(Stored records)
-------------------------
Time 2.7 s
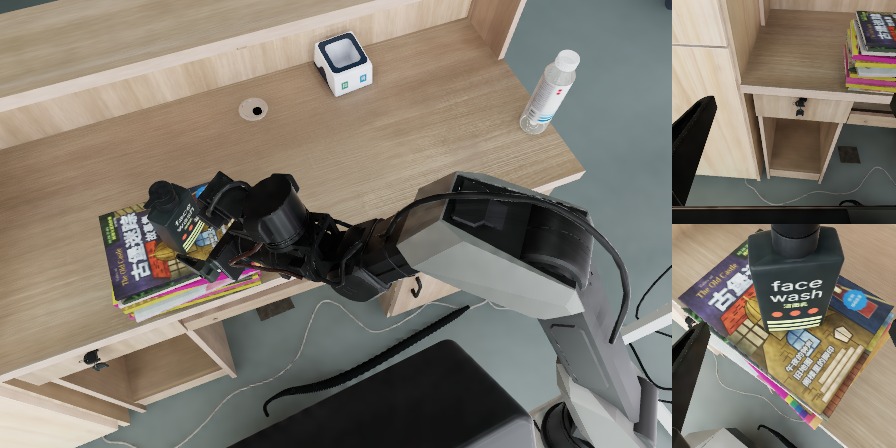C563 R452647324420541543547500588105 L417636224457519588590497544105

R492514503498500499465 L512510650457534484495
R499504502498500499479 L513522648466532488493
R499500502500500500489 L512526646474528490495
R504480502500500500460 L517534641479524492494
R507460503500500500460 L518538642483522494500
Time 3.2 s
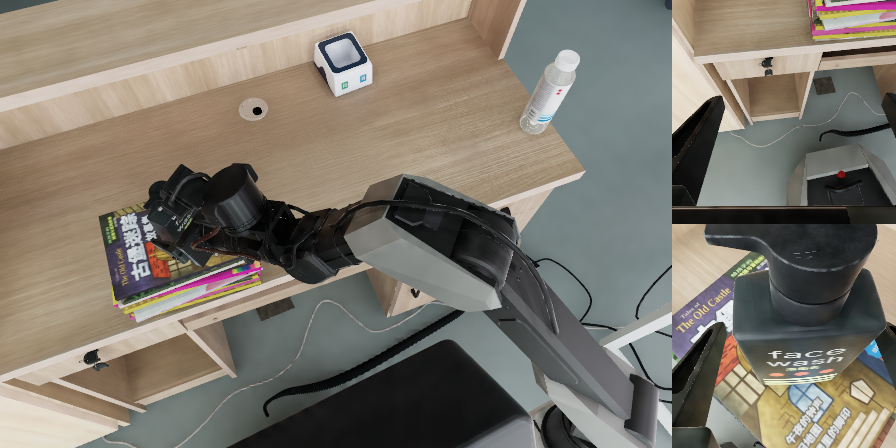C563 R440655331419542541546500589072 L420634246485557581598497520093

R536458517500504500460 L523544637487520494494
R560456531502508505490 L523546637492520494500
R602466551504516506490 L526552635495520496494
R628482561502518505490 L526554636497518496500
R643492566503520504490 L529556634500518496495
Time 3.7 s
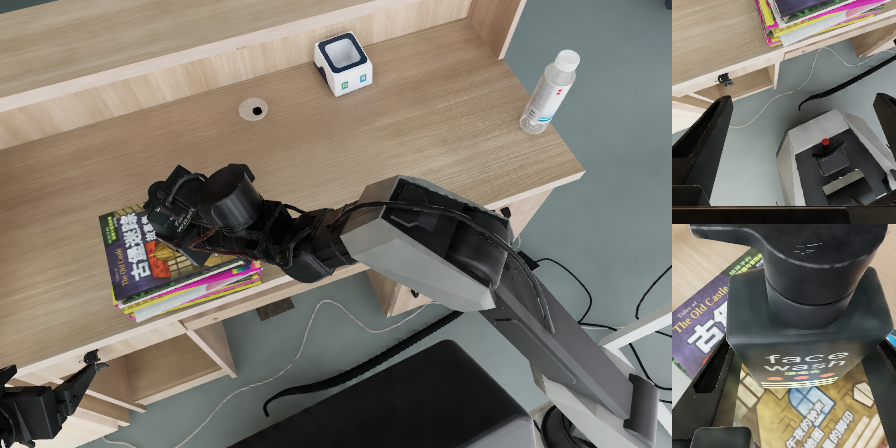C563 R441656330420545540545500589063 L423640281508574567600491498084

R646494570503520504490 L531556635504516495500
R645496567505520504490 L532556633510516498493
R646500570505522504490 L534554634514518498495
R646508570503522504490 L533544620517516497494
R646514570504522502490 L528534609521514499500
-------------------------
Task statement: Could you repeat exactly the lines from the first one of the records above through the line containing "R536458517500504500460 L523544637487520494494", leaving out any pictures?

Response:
Time 2.7 s
C563 R452647324420541543547500588105 L417636224457519588590497544105

R492514503498500499465 L512510650457534484495
R499504502498500499479 L513522648466532488493
R499500502500500500489 L512526646474528490495
R504480502500500500460 L517534641479524492494
R507460503500500500460 L518538642483522494500
Time 3.2 s
C563 R440655331419542541546500589072 L420634246485557581598497520093

R536458517500504500460 L523544637487520494494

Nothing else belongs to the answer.